Abstract
Security in any organization is a very essential but also consciously risky affair that should be handled with extreme care. There are three main types of security measures namely data, system and network security. Data security measures are necessary for the protection of user as well as administrative data against any unauthorized modification or monitoring system. System security deals with the aspect of ensuring system consistency while network security is developed as a protective measure against any attacks on the network and user device. Computer technology has eased the task of protecting data within organizations but the security must be applied in such a way that system and data security are so strong that any attack towards the same becomes even more expensive and therefore futile. This paper analytically examines traditional security systems such as PIN, passwords and smartcards and also examines how security systems can be enhanced by combining such systems with biometrics security.
Introduction
Through the introduction of the modern computer, the world has experienced a digital revolution whereby volumes of information are processed, stored, expresses and communicated in digital form. This digital revolution was greatly propelled by the increased popularity of the internet and enhanced further by the instant messaging system that works through mobile networks. The trend is becoming more advanced with the introduction of cable TV services that enable viewers to interact through their televisions. Mobile telephone services are also getting more advanced and various devices have been customized and made flexible to accommodate more complicated services such as downloading of packages onto the phone. But each new trend in the world of communication brings along new and also more complicated potential threats such that communications security cannot remain stagnant and has to keep improving over time (Mezgar, 2006, p.351).
Biometric security used with smartcard with PIN
Personal Identification Numbers (PINs) and Passwords are the most common methods of authentication that are used in enhancing network security and which should theoretically remain a secret to the user. But though very common, the use of PIN and passwords is the least secure and probably also the lowest form of authentication. When accessing a network or a computer, the first level of security that a user encounters is usually the password security. This type of security is normally used in combination with user ID or a PIN number to enable the said user have access to a network or to some extent allow him/her to access vital information such as the user’s bank account. At this point, many organizations fail in securing their own security details. This is because authentication of a user to a network is rarely monitored and often times, there is little or no further authentication and the user is left free to do whatever they are supposed to do (Wells 2007, p.72-73).
Most security systems have continually relied upon the PIN, passwords or cards, or a combination of these methods.
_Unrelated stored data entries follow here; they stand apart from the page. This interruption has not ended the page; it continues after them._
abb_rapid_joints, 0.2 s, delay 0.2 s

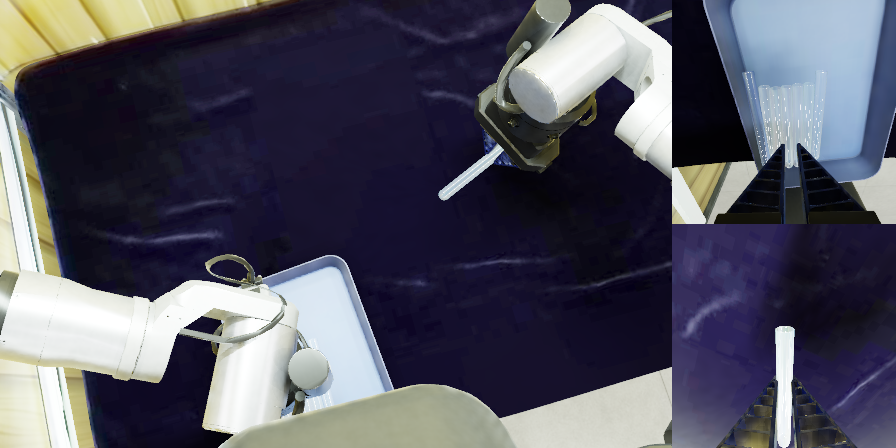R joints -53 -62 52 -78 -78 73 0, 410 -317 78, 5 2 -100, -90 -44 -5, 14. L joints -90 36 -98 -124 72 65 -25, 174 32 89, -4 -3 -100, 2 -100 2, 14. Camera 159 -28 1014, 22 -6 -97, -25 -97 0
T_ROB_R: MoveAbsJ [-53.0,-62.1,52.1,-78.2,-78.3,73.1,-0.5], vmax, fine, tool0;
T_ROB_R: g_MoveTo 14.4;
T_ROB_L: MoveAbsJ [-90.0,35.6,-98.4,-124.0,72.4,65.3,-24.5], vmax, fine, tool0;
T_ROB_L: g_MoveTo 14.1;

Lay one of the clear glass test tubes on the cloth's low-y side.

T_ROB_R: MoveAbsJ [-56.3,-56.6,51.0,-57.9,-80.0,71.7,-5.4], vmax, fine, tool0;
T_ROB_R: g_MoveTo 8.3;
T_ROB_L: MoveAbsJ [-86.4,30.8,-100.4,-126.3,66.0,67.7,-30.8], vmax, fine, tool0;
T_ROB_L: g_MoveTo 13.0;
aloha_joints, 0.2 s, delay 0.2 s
But there are disadvantages to each of these systems. Both PIN and card can be lost or stolen, either separately or together especially in cases where users store their PIN together with a written password of the same. Passwords are also easily compromised because most users tend to use weak passwords such as anniversary dates, familiar names of spouses or children, or even guessed sets of numbers. However, there are some security models that require very strong passwords often with a pre-set expiry date, and which may prove difficult for an intruder to guess. But even strong passwords can become a security issue especially where users create very reliable passwords but out of ignorance stick the password on the bottom side of the keyboard or monitor. A user may also have been assigned a long and complicated password and resolves to write it down in order to avoid any instance of forgetting. People also have the tendency of voluntarily revealing their passwords to other people who may in turn take advantage and access very personal information or data (Reuvid and Ollington, 2004, p.119; Wells, 2007, p.73).
Security within an organization can however be enhanced through provision of physical devices known as tokens, that are designed to assist authorized users of given computer systems within the organization by authenticating them to certain applications or network usage. These tokens are very small gadgets that have been designed to conveniently fit into a purse, pocket or even on the user’s key chain. Some of these tokens have been designed to store biometric data, and apart from being tamper resistant, most of them have also been mounted with small keypads that enable users to enter their PINs so that they can access whatever information is contained in any device. To save the user from the trouble of having to remember complex passwords, tokens are enabled to store such passwords especially for less complex sign-on solutions. Tokens can therefore help to secure the use of passwords in organizations and reduce the chances of compromise. Certain organizations or applications require the use of very strong passwords but still, these passwords are not sufficiently so complex or strong and tokens can be used to store passwords to very complex information (Wells, 2007, p.73-74).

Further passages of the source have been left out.